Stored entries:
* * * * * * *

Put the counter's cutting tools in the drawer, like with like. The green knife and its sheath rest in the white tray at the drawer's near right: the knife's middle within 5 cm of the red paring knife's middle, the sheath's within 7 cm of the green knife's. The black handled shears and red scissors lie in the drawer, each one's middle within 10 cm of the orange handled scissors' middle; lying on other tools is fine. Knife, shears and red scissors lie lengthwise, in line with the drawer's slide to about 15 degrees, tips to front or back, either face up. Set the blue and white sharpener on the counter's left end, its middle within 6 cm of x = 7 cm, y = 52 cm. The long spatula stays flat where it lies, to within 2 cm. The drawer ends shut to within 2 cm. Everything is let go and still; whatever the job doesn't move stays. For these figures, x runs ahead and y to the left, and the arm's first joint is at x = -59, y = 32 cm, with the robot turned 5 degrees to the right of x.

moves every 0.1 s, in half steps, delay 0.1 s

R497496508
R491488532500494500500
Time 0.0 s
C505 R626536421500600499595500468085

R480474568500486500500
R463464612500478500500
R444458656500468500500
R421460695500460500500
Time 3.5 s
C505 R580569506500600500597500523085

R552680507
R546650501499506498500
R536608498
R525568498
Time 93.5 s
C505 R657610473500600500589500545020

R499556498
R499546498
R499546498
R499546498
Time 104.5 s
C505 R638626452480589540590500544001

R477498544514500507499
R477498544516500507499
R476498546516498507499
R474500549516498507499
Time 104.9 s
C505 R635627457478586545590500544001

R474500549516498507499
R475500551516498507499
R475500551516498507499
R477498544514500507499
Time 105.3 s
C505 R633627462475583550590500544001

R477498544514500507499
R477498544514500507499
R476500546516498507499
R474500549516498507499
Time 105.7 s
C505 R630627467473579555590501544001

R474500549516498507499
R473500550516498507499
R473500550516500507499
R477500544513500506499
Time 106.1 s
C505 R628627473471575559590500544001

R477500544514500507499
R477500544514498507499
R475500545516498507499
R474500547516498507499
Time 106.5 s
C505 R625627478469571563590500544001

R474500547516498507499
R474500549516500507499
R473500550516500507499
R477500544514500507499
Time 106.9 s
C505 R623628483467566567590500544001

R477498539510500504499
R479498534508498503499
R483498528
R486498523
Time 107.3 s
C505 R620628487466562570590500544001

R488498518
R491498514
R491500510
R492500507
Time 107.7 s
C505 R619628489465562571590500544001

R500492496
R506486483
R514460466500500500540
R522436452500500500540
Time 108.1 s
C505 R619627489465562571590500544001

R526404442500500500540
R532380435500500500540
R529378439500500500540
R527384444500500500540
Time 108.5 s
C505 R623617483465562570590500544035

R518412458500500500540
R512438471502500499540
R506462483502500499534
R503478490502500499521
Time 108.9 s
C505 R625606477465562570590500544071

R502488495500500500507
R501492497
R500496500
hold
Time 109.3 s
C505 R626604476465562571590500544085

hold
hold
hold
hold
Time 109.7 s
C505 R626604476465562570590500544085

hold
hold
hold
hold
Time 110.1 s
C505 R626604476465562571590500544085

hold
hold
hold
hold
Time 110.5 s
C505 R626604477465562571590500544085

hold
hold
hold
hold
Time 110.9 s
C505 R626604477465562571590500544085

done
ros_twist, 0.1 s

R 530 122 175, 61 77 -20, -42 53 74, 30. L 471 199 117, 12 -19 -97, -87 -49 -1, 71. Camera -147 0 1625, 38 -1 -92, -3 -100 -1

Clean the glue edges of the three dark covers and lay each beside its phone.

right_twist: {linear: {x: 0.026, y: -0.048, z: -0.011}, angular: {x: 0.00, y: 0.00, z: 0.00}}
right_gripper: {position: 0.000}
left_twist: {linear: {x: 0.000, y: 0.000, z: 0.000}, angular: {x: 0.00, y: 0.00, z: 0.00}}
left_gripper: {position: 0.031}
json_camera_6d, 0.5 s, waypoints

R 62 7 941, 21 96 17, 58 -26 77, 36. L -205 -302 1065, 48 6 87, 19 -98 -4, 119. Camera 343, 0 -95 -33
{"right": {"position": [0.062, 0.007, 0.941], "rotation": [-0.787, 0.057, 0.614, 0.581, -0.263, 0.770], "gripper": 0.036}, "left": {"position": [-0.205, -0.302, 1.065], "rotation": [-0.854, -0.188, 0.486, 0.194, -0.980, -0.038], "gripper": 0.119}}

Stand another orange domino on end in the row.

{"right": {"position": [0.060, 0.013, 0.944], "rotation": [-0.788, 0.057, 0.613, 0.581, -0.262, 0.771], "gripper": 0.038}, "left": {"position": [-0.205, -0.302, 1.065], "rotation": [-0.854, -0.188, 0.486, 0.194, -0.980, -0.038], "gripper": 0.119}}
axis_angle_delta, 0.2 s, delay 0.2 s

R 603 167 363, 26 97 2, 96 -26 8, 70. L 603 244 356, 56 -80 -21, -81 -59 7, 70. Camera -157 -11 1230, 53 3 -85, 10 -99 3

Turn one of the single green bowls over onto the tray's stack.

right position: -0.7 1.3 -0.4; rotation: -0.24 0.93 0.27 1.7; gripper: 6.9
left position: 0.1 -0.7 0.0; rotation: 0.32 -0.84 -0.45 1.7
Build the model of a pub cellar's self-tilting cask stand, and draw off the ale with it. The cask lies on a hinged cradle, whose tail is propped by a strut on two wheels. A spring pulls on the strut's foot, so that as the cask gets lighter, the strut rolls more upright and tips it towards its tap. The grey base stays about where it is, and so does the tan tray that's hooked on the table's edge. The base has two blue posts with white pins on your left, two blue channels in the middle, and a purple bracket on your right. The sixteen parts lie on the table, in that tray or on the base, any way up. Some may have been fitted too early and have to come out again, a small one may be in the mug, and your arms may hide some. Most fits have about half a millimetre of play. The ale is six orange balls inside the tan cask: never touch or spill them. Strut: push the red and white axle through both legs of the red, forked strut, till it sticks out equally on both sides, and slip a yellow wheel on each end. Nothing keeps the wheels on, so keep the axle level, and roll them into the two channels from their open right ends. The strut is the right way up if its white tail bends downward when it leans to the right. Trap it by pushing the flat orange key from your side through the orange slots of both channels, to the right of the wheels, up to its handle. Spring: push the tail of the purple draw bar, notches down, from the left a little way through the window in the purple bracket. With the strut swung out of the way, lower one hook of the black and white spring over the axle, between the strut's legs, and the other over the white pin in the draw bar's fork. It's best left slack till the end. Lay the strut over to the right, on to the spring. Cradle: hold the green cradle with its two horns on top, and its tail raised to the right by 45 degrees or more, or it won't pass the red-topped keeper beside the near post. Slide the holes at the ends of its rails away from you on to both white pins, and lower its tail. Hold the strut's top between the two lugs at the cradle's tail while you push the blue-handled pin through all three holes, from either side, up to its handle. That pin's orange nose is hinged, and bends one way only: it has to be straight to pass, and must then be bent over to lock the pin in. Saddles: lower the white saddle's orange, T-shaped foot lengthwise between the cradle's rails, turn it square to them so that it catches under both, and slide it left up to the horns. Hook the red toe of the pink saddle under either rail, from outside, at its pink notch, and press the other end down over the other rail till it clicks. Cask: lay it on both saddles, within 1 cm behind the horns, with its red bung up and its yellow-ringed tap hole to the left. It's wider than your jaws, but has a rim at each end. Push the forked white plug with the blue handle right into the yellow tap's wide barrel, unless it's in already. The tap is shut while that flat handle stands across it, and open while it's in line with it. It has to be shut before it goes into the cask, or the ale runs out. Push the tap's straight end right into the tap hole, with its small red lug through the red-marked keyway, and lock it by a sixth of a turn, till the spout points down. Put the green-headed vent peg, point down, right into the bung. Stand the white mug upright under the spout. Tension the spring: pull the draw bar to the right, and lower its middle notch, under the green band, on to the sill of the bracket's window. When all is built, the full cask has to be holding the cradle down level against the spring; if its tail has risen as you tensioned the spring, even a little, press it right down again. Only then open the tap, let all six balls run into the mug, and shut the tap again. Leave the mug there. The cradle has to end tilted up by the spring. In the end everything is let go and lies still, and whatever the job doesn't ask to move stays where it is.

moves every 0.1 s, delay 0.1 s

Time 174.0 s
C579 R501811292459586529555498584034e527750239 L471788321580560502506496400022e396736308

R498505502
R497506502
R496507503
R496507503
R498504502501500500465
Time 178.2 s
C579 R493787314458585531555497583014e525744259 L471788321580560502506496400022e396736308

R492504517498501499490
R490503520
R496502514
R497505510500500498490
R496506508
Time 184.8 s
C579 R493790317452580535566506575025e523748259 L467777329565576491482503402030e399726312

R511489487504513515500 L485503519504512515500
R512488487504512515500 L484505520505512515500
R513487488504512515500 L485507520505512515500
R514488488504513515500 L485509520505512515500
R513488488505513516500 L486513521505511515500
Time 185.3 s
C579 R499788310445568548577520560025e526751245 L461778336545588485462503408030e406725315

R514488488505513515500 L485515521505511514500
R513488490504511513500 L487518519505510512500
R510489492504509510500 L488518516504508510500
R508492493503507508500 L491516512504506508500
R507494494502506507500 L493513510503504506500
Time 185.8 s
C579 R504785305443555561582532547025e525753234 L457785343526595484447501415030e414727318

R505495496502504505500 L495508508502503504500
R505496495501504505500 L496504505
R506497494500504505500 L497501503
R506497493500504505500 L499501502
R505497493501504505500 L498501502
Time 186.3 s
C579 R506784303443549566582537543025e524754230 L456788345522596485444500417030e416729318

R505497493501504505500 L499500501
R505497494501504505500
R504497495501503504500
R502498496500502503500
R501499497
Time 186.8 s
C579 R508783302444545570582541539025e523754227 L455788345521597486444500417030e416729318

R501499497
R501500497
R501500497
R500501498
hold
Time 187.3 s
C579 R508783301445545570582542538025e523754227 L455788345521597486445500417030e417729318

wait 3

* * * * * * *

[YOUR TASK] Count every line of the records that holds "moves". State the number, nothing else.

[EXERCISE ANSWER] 2